Yes, developments such as ethanol and palm oil have been tried and some may fail. So? Scrap them and support developing something like algae-based biofuel on marginal land. This is how technological problems are solved. As far as carbon taxes and ETS, these have hardly been tried thus far. Some forms of them may fail, for one reason or another, such as political interference, etc. So? Improve upon the ideas and try again. This is how economic and legislative problems are solved. Obviously, the best concepts are tried first, practical problem solving. This is a risk management problem where we have a near-term manageable risk within our control on one hand versus a future risk that is in the Earth’s control. Furthermore, there is a moral component when placing such a highly unmanageable risk on future generations.
I repeat, it is a manageable risk to embrace mitigation strategies. I will advocate that approach, and you can advocate waiting for a 99% certain mitigation solution. We can talk about what ended up working out in 2040.
You must be joking, Maurizio.

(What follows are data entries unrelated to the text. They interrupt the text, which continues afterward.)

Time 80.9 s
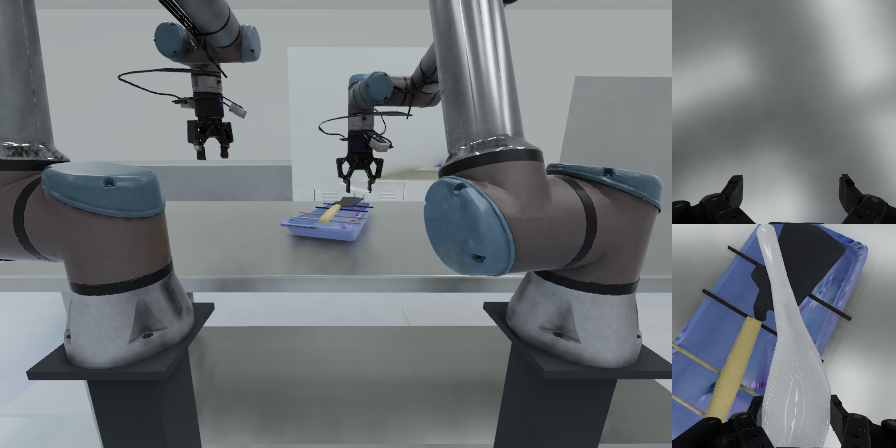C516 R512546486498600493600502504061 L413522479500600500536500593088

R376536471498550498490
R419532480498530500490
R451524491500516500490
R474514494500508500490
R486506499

There are many positive ways of mitigation. Even the army uses them. Solar, wind and energy efficiency are some of them.
If you can’t quantify it, you don’t understand it.
“Solar, wind and energy efficiency” will not have any discernible effect on global temperatures, and will not prevent CO2 levels from reaching any level that you care to name.
Because you say so?
That’s ridiculous. Any fuel not burnt causes less CO2 emissions.
Are we talking kindergarten here?
I don’t know of any mitigation initiative currently in progress that might noticeably change world temperatures. Do you?
Any additional CO2 emission is heating up the planet. You cannot deny the greenhouse effect of CO2. So any savings in CO2 emissions is avoiding more global warming. Maurizio, don’t get hair-splitting. That kind of propaganda is just not adding up.
Great article again: Doubt is Their Product. Denialism from Tobacco to Climate Change
You are talking just in theory. If you want things to add up, mitigation should happen in practice (ie efforts should correspond to results). That’s the job for the COP rounds and they’ve repeatedly and spectacularly failed. If you think that’s propaganda …
Do I get you right, Maurizio? You are denying that Solar and wind energy as well as energy efficiency would mitigate CO2 emissions and within global warming? Is that what you want to tell us?
As I said go for it, develop, test, implement, the works.
The question is not if each mitigation techniques works, but by how much and for what cost.
Wind energy is already cheaper than coal. Solar is cheaper than nuclear. That’s the cost.
If that is so, then why are the taxpayers massively subsidizing wind and solar, even on Maui, where residential electricity is a whopping $0.38/kW-hr?
The problem ain’t what you don’t know, Charles, it’s what you know that ain’t so.
Fact is that fossil fuels are getting a multiple in subsidies than renewables.